En la carta, Cortázar desarrolla el tema del desarraigo del escritor. Reconoce, desde un inicio, la dificultad que entraña para él hablar sobre el intelectual latinoamericano toda vez que se marchó de Argentina en 1951 y que ha hecho de Francia su casa. Cortázar dice que en Francia, lugar con el que se siente plenamente identificado para vivir, escribir y envejecer dado su temperamento, descubrió el sentido de lo latinoamericano. “De mi país se alejó un escritor para quien la realidad, como la imaginaba Mallarmé, debía culminar en un libro; en París nació un hombre para quien los libros deberán culminar en la realidad”. Cortázar reconoce que sus dos viajes a Cuba, que fueron su retorno a Latinoamérica, al mismo tiempo, marcaron su adhesión final al socialismo:

Comprendí que el socialismo, que hasta entonces me había parecido una corriente histórica aceptable e incluso necesaria era la única corriente de los tiempos modernos que se basaba en el hecho humano esencial, en el ethos tan elemental como ignorado por las sociedades en que me tocaba vivir, en el simple, inconcebiblemente difícil y simple principio de que la humanidad empezará verdaderamente a merecer su nombre el día en que haya cesado la explotación del hombre por el hombre.[2]

En esta carta a Retamar, y dado su tono coloquial, Cortázar se muestra reacio a definiciones cerradas y prefiere evidenciar sus dudas personales en lo que se refiere a su propia militancia. Esta actitud de duda permanente, de búsqueda de sus propias contradicciones, de evitar frases solemnes, es un testimonio de la sencillez de Cortázar al momento de enfrentar temas complejos. No obstante, al momento de afirmar su compromiso político deja en claro lo que significa su acción personal y lo que tiene que ver con su escritura. No está de acuerdo con “el arte al servicio de las masas” pero, al mismo tiempo, considera que todo escritor debe ser “testigo de su tiempo”. Sobre esta dicotomía están asentadas sus definiciones ética y estética. Esta postura es resumida así:

Por una parte, mi hasta entonces vago compromiso personal e intelectual con la lucha por el socialismo entraría, como ha entrado, en un terreno de definiciones concretas, de colaboración personal allí donde pudiera ser útil. Por otra parte, mi trabajo de escritor continuaría el rumbo que le marca mi manera de ser, y aunque en algún momento pudiera reflejar ese compromiso (como algún cuento que conoces y que ocurre en tu tierra) [“Reunión”] lo haría por las mismas razones de libertad estética que ahora me están llevando a escribir una novela que ocurre prácticamente fuera del tiempo y del espacio históricos [62 Modelo para armar].[3]

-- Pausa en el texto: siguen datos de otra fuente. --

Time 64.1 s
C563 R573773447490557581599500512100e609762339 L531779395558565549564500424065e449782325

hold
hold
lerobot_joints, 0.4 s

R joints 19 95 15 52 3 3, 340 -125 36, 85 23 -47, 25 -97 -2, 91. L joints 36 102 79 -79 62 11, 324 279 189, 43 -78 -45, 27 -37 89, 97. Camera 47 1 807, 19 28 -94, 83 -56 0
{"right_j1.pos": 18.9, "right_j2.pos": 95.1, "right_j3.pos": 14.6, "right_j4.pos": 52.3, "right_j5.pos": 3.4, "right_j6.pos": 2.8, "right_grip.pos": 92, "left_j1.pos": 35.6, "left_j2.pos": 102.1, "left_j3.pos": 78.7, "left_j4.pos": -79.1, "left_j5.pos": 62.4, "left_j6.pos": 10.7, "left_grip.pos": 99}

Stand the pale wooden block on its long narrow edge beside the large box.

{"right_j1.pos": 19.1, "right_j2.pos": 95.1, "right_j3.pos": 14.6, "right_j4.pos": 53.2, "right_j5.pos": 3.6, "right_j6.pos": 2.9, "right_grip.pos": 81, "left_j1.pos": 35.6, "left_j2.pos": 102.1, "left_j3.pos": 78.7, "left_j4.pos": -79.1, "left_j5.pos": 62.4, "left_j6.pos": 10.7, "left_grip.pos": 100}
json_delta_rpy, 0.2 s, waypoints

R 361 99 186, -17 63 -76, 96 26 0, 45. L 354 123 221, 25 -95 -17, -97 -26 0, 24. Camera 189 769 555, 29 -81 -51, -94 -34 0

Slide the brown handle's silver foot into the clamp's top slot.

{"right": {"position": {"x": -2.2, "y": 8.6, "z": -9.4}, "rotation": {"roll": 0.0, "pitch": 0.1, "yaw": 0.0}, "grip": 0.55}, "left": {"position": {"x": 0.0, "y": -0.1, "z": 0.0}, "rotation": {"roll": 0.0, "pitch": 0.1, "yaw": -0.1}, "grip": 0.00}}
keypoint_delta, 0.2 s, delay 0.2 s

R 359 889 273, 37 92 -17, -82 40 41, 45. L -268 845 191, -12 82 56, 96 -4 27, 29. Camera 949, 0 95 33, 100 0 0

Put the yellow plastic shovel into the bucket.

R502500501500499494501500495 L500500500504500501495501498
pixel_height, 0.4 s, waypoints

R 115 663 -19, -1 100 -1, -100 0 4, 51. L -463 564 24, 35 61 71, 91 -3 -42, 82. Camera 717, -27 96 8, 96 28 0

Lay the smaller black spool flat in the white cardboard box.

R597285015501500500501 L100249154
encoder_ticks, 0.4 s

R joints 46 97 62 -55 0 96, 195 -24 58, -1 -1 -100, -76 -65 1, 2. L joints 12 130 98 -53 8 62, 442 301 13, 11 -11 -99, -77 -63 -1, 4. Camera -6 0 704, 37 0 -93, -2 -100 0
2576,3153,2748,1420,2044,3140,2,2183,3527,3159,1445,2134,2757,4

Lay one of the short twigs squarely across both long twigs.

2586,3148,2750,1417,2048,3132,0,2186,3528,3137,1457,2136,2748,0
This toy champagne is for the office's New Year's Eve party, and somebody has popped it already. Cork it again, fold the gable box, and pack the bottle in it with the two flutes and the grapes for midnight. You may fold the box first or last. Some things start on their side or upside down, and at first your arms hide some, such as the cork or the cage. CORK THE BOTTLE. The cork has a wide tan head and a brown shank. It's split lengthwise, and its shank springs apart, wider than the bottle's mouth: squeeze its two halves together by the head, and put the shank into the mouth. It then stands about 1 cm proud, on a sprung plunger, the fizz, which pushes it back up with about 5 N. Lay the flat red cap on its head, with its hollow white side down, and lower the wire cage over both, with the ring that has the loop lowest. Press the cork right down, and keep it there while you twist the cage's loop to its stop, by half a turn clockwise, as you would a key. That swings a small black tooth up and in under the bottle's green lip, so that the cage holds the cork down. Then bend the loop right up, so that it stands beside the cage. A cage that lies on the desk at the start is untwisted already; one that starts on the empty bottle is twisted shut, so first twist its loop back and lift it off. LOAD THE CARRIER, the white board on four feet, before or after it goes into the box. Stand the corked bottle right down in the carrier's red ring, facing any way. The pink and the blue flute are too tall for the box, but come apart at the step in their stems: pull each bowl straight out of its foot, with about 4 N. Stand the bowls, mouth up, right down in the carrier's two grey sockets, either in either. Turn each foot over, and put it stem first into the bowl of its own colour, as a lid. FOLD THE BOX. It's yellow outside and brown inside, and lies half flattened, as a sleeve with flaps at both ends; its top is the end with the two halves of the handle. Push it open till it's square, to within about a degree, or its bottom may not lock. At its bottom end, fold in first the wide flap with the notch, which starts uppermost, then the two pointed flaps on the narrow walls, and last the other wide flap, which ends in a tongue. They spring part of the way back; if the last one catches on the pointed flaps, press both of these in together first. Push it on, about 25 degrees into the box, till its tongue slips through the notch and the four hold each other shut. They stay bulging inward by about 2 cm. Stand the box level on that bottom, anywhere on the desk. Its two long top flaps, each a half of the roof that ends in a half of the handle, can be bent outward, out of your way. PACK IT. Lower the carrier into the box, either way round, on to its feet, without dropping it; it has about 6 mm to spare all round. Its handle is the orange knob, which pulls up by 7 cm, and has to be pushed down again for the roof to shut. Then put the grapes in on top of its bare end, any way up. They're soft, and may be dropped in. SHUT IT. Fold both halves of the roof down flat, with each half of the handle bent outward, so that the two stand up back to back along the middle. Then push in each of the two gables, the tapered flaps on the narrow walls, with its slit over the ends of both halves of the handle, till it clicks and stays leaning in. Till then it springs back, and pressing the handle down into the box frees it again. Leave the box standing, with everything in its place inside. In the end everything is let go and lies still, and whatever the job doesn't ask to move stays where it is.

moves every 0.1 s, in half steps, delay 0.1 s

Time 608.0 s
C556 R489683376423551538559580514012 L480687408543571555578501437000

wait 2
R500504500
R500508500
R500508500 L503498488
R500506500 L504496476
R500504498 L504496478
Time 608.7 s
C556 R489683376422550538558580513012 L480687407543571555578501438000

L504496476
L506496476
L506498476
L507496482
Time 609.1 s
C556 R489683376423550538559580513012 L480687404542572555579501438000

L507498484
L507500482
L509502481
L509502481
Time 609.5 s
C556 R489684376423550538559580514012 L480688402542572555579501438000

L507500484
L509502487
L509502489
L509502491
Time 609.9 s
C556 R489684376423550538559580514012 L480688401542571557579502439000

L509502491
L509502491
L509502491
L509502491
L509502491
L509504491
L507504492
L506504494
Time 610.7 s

Cortázar, en nombre de la libertad de creación literaria, no renuncia a los textos experimentales y, por esa misma libertad, tampoco renuncia a la inclusión de asuntos explícitamente políticos en sus textos. Al final de la carta, cita las declaraciones de Robert McNamara, secretario de Defensa, difundidas por la UPI, quien especula sobre la explosión de “un número relativamente pequeño de ojivas nucleares” destinadas a destruir cincuenta urbes de China para acabar con la mitad de la población urbana (algo así como cincuenta millones de personas), sus dirigentes, sus técnicos y obreros especializados. Cortázar concluye, en términos éticos, que “un escritor digno de tal nombre no puede volver a sus libros como si no hubiera pasado nada, no puede seguir escribiendo con el confortable sentimiento de que su misión se cumple en el mero ejercicio de una vocación de novelista, de poeta o de dramaturgo”[4].
Claro está, Cortázar propone una ética para los escritores que quieren comprometerse con el ser humano y la construcción de una sociedad justa y solidaria. Esta cuestión tal vez resulta inentendible hoy en que los escritores están obsesionados con el mercado editorial, con aparecer en la lista de los libros más vendidos, y con la idea de ser partícipes de la serie de premios literarios amañados para promover la carrera literaria de algún elegido, un concepto que a nuestro cronopio le es extraño. En la entrevista de LIFE, él mismo se encarga de resaltar su actitud de aficionado: “La verdad es que la literatura con mayúscula me importa un bledo; lo único interesante es buscarse y a veces encontrarse en ese combate con la palabra que después dará el objeto llamado libro”[5].

El Che, La Higuera, Bolivia, 1969.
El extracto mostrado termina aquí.